Tirer les leçons des dernières élections
Les élections du 28 novembre 2011 avaient jeté le discrédit sur le processus électoral en cours, poussant la classe politique congolaise et certains partenaires extérieurs de la RD Congo à exiger la restructuration et la réforme de la loi portant fonctionnement et composition de la CENI. On devait y intégrer des délégués de la société civile, pour que cette institution devienne véritablement indépendante, sans injonction politique.
Pour Me Pathy Lendo de l’Opposition scientifique, cependant, le vrai problème de la CENI est de trouver des hommes compétents, intègres et intellectuellement honnêtes pour diriger cette institution. "Ces hommes, dit-il, existent. On peut les trouver aussi bien dans la majorité au pouvoir que dans l’opposition, pas uniquement dans la société civile", assure-t-il. "La société civile est composée des Congolais. Et tous ont cette même faiblesse devant l’argent.
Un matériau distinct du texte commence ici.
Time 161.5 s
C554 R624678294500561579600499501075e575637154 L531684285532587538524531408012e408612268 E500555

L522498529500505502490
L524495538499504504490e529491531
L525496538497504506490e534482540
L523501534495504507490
Le chienlit qui a prévalu lors des scrutins du 28 novembre 2011 est assez éloquent". Et si cela ne dépendait que de son courant de pensée, "il souhaiterait même que la présidence de la CENI soit confiée à un diable qui aura intérêt à s’amender pour entrer au ciel plutôt qu’un prêtre…" Pour le professeur Philippe Biyoya, la faute est à "la faiblesse de nos partis politique qui ne sont pas compétitifs et veulent gagner en administrant la CENI. " Il ne croit pas non plus beaucoup en cette société civile qui ne représente pas "une force réelle sur terrain", mais qui est juste "constituée de groupuscules d’intérêts".